Kvinnheringen
- Type: Local newspaper
- Format: Tabloid
- Owner: Amedia
- Founder(s): Kristian Hus Torfinn Myklebust
- Publisher: Amedia
- Editor: Mona Grønningen (since 2019)
- Staff writers: 8 (as of 2021)
- Founded: January 3, 1973
- Political alignment: Neutral
- Language: Nynorsk
- Headquarters: Husnes, Kvinnherad Municipality
- Circulation: 4 400 (paper) 7 300 (total readers)
- Website: Website

= Kvinnheringen =

Norwegian newspaper

Kvinnheringen is a Norwegian regional newspaper for Kvinnherad Municipality in Vestland county. In print since 1973, it is currently released bi-weekly with more than 7000 readers and a circulation of 4 400 as of January 2021. Since 2003, the paper has been published both on paper and digitally. In 2015, the newspaper was awarded the European Newspaper Award in the category of local newspaper.

==History==
In 1962, SØRAL was established in Husnes, leading to the industrialization and urbanisation of the outer regions of Kvinnherad. Between 1950 and 1970, the population in the municipality would double - from 5 600 to 11 600 - both due to the arrival of workers, but also the merger between former municipalities Kvinnherad, Skånevik and Fjelberg. Despite this, the only newspapers covering the area were larger, regional publications printed in the larger cities Bergen and Haugesund, and in the neighbouring Stord Municipality, and they were frequently criticized for failing to write news stories about the outskirts of their circulation area.

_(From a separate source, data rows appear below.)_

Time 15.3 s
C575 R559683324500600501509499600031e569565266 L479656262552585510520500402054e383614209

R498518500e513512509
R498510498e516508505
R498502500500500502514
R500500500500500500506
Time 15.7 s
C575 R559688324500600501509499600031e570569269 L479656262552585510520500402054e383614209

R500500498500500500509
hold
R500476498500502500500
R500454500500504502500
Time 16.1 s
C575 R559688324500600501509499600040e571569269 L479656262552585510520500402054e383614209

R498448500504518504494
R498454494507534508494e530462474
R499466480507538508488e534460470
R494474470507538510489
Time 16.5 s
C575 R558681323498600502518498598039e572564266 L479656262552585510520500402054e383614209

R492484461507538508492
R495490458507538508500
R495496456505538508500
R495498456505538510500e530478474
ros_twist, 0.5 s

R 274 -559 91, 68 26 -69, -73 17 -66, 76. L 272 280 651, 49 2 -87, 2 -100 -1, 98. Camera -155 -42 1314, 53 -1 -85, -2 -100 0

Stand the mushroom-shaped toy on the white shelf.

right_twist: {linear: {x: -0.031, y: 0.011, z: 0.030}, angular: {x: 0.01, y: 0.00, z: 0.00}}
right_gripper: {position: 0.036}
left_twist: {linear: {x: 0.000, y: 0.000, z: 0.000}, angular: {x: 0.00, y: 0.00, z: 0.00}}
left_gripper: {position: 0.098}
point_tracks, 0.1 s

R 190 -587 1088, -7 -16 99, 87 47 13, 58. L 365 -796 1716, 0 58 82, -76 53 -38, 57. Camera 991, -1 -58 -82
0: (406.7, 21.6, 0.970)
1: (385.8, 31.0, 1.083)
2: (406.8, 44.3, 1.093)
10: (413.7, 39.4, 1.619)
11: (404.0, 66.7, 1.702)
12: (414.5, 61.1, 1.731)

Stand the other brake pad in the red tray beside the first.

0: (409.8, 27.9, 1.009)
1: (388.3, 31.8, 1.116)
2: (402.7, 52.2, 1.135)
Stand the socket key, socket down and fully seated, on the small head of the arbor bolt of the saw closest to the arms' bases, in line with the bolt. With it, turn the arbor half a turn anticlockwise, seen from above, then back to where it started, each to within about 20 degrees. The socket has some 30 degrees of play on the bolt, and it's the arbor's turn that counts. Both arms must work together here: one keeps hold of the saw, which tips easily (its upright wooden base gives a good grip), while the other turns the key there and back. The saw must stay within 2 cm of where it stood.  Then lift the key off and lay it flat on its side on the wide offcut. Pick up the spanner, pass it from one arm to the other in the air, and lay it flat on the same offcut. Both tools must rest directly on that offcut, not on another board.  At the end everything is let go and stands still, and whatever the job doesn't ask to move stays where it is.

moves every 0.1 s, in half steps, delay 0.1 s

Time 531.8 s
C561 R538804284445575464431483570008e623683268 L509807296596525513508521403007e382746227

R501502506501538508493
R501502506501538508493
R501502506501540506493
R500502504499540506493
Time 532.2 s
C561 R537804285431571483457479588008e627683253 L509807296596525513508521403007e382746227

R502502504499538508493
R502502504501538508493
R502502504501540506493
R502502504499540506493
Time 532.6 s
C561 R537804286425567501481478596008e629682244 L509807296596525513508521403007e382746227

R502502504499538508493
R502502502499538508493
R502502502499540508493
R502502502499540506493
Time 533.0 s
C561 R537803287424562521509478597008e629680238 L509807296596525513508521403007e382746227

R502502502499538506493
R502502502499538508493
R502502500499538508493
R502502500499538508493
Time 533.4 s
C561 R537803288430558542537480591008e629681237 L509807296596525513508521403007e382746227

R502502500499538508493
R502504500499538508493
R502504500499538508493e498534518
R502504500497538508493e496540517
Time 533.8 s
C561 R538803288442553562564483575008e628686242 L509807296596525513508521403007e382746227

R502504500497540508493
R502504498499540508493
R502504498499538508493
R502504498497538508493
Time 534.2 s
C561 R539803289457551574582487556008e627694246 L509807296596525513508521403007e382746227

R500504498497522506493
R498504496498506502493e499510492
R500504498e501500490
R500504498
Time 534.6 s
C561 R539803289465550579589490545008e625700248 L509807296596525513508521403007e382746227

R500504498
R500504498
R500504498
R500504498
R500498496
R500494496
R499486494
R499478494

This eventually led to writer Kristian Hus and teacher Torfinn Myklebust, the latter being the son of a former newspaper editor, forming the local paper in late 1972, with the inaugural newspaper released on 3 January 1973. In the first year of publishing, the circulation was less than 1000, and the newspaper didn't even have an office, instead being run from a spare room in editor Torfinn Myklebusts own home. Initially, the newspaper was released weekly, which increased to twice a week in 1974 and three times a week in 1980; on Mondays, Wednesdays and Fridays. In 1998, the newspaper became a joint stock company and moved into new offices, where they still remain as of 2021. In 2003, the newspaper became one of the first regional papers in Norway to release each issue digitally in addition to the paper copy, using a copy-protected PDF format.

In 2013, the newspaper launched its own reader app, which in addition to the digital copy of the newspaper and archive of previous releases also featured a text-to-speech assistant. In 2015, the newspaper was the recipient of the 17th European Newspaper Award in the category of local newspaper. In 2019, Tomas Bruvik stepped down as editor after fourteen years. He was succeeded by journalist Mona Grønningen. In 2020, partially due to the effects of the COVID-19 pandemic, the newspaper shifted from three to two papers per week, stating that it would make way for more quality content and less "filler".

===Archive===
Unlike many regional newspapers in Norway, Kvinnheringen has a near-complete, searchable archive of all their previous issues dating back to 3 January 1973. Since 2018, the complete archive has been accessible online to all subscribers.